Delaware UR Appellate Round-Up: Do We See a Trend Here?

Delaware UR Appellate Round-Up: Do We See a Trend Here?

Okay, I am thinking that UR rulings of non-certification have about as much sticking power as a defective Post-It note.  These have been busy weeks for your humble blogger and I owe y'all an update on something. Well, UR is the subject du jour and it packs a wallop.   If you are the employer/carrier and you prevail at the UR level, the claimant will appeal; on the other hand, if the carrier falters in its choice of submission for UR scrutiny, and thus appeals, the end result is the same.  We are all going to meet at the Board for an appeal hearing de novo.  So, what is the likely outcome?  And yep, we have a trend here in the First it seems.  And for the carrier, it is ugly indeed.

Here is the latest round-up of IAB appellate rulings from UR decisions:

   Kugler v. Wilkinson Roofing & Siding, IAB# 1205650 (8/19/10), wherein the IAB reversed a UR finding that Dr. Uthaman was non-compliant with the Guidelines in the issuance of narcotics. Medications under evaluation included Oxycontin, Oxycodone, Lyrica, and Valium....basically the entire narcotics section at Walgreens.

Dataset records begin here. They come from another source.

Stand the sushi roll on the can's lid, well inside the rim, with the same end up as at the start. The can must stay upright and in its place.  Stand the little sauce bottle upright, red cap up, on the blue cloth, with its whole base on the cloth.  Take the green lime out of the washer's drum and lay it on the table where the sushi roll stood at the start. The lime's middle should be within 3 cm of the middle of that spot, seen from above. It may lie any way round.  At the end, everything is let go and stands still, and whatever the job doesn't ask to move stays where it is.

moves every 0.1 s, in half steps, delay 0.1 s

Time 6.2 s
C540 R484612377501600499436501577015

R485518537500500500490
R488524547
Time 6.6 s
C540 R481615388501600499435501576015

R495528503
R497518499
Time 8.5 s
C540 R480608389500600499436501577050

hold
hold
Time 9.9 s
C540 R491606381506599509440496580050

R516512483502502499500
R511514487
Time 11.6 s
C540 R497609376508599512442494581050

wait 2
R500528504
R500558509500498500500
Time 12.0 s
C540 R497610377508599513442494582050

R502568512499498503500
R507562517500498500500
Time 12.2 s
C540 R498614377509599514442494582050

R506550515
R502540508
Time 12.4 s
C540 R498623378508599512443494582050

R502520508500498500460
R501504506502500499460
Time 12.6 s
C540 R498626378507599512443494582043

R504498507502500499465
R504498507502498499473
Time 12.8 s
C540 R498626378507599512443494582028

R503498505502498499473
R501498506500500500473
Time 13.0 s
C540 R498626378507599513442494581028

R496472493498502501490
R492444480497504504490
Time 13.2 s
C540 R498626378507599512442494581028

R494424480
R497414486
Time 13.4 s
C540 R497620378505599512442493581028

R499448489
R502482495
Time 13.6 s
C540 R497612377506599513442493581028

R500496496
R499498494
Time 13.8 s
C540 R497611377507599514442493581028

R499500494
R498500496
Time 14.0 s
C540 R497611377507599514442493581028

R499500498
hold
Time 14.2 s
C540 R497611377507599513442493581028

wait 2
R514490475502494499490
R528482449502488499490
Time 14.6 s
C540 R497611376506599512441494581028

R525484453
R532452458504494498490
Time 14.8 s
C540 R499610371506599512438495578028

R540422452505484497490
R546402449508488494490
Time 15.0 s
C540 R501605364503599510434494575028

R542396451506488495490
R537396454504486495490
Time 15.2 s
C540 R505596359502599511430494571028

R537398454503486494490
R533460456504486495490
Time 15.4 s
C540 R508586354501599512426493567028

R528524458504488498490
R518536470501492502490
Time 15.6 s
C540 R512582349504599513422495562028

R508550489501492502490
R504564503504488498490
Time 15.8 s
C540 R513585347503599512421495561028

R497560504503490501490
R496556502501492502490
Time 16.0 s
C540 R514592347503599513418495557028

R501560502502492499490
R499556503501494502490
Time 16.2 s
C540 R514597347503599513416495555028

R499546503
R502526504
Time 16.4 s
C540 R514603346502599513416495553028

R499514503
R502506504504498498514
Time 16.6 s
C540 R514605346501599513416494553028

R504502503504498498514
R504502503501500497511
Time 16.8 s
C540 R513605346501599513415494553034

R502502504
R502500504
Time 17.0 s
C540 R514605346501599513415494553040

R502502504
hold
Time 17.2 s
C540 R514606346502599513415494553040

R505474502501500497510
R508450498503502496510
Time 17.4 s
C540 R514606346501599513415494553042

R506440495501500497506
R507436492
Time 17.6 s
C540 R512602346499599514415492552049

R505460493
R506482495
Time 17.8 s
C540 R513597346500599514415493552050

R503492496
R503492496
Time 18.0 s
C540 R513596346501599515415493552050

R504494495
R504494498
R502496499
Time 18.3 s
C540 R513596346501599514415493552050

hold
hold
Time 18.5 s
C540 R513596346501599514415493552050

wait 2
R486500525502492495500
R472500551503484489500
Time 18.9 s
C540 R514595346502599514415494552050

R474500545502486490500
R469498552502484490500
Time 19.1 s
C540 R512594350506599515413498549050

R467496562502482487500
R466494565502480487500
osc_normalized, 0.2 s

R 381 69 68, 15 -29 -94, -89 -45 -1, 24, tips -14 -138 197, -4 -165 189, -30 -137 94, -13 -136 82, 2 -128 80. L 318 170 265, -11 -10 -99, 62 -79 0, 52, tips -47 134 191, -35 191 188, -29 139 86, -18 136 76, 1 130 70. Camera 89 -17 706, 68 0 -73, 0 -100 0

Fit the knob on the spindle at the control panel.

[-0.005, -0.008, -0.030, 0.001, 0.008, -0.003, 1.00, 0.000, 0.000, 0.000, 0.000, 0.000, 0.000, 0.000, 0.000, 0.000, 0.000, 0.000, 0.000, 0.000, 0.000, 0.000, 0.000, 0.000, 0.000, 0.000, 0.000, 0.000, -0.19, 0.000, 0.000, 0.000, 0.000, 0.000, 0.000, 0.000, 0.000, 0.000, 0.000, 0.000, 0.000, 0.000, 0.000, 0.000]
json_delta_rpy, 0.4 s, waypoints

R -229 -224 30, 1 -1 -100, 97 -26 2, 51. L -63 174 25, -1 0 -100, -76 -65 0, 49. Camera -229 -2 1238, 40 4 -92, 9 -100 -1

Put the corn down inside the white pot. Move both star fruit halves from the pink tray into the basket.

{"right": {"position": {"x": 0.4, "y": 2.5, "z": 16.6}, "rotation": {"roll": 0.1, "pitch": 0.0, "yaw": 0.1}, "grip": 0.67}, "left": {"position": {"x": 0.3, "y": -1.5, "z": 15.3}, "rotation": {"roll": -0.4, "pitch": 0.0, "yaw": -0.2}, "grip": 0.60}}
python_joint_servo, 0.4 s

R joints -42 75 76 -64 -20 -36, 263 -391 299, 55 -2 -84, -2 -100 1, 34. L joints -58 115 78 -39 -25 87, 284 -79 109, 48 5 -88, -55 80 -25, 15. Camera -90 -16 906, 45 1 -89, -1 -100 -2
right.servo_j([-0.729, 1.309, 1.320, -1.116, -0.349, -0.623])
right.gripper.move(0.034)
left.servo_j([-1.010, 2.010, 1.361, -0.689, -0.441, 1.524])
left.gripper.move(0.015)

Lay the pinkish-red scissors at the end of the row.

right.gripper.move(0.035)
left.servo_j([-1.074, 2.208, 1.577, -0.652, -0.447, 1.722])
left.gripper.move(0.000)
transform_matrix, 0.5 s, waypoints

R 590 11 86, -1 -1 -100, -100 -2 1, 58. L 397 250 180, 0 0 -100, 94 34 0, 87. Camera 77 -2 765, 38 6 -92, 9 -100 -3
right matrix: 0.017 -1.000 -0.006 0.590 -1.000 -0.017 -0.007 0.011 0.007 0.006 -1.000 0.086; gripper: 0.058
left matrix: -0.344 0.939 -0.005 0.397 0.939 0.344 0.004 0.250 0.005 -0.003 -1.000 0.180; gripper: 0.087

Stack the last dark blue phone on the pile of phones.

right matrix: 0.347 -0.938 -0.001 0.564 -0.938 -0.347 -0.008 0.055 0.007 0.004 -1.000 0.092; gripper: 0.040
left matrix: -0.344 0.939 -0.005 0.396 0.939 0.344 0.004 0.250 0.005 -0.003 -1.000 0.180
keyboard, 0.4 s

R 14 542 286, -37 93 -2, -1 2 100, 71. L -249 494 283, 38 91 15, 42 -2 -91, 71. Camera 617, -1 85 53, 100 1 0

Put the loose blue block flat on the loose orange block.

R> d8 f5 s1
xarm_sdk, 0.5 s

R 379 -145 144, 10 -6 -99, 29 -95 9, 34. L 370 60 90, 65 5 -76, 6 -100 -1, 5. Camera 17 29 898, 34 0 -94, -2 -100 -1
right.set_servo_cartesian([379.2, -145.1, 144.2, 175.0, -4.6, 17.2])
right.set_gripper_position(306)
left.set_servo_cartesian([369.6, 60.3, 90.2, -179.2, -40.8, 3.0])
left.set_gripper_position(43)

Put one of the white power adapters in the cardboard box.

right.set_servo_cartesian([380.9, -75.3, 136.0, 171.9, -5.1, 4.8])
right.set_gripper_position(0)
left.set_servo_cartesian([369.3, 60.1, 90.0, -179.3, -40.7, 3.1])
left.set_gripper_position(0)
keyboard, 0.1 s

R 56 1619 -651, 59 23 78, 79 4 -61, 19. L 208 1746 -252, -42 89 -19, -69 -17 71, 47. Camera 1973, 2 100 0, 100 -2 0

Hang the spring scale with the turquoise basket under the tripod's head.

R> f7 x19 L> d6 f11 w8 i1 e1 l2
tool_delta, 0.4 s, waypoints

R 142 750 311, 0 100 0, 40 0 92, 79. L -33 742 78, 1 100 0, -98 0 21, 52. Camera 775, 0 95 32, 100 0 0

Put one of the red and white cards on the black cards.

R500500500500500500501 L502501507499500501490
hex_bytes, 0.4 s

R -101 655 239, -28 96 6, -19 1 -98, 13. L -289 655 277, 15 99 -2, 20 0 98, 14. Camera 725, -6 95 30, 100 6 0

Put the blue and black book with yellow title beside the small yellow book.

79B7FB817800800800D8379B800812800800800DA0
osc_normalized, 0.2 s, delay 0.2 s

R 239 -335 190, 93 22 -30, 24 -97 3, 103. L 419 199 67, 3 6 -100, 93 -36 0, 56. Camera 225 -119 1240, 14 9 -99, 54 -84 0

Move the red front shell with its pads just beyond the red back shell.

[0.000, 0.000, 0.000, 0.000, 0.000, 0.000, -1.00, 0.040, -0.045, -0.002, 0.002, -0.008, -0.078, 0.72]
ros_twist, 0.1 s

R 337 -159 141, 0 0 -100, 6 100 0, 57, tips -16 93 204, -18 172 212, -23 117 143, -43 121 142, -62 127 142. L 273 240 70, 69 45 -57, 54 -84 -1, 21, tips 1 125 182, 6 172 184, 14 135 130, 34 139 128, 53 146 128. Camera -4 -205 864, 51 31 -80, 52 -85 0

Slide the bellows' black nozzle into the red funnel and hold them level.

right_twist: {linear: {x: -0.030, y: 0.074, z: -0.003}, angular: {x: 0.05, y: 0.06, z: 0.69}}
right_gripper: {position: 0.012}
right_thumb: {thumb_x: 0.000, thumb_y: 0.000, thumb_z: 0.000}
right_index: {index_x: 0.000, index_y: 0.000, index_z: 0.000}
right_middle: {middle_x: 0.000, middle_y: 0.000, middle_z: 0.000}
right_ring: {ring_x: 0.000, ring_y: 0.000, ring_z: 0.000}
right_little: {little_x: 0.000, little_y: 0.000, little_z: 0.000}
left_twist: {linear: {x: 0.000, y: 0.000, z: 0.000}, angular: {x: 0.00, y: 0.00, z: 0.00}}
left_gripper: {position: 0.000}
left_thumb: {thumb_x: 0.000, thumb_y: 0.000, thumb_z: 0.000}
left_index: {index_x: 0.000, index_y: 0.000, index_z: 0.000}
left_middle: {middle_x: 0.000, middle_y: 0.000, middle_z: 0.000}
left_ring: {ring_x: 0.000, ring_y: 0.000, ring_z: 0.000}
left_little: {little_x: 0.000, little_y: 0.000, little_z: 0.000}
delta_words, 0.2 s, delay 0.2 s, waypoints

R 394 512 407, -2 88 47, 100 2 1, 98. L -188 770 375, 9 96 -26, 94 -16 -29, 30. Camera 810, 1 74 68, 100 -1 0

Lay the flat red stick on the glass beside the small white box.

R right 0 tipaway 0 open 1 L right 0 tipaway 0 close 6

   Marcy Magner v. Peninsula Oil, IAB# 1136633 (8/20/10), wherein the Board reversed a UR finding of non-certification of a spinal surgery proposed by Dr. Katz.  Someone named Dr. Stephen Fedder (neurosurgeon) makes a cameo appearance as a defense medical expert to take on Dr. Katz. To no avail.

   Nancy Shipp v. United Distributors, IAB#1298510 & 1311641 (8/13/10), wherein the Board reversed a UR determination that a Dr. Rudin surgery was not within the Guidelines.  Yet another decision in which we are all reminded that Dr. Rudin wrote the Guidelines and as such, is to be given great deference on these issues. It did not help that Dr. Gelman came in and testified as to lack of causation on what was an admittedly a compensable claim, thus eroding what little credibility he might have had in taking on the doc that inspired my earlier piece....The Jesus Syndrome. (And for the love of Mike, would someone please explain to that man the concept of collateral estoppel?)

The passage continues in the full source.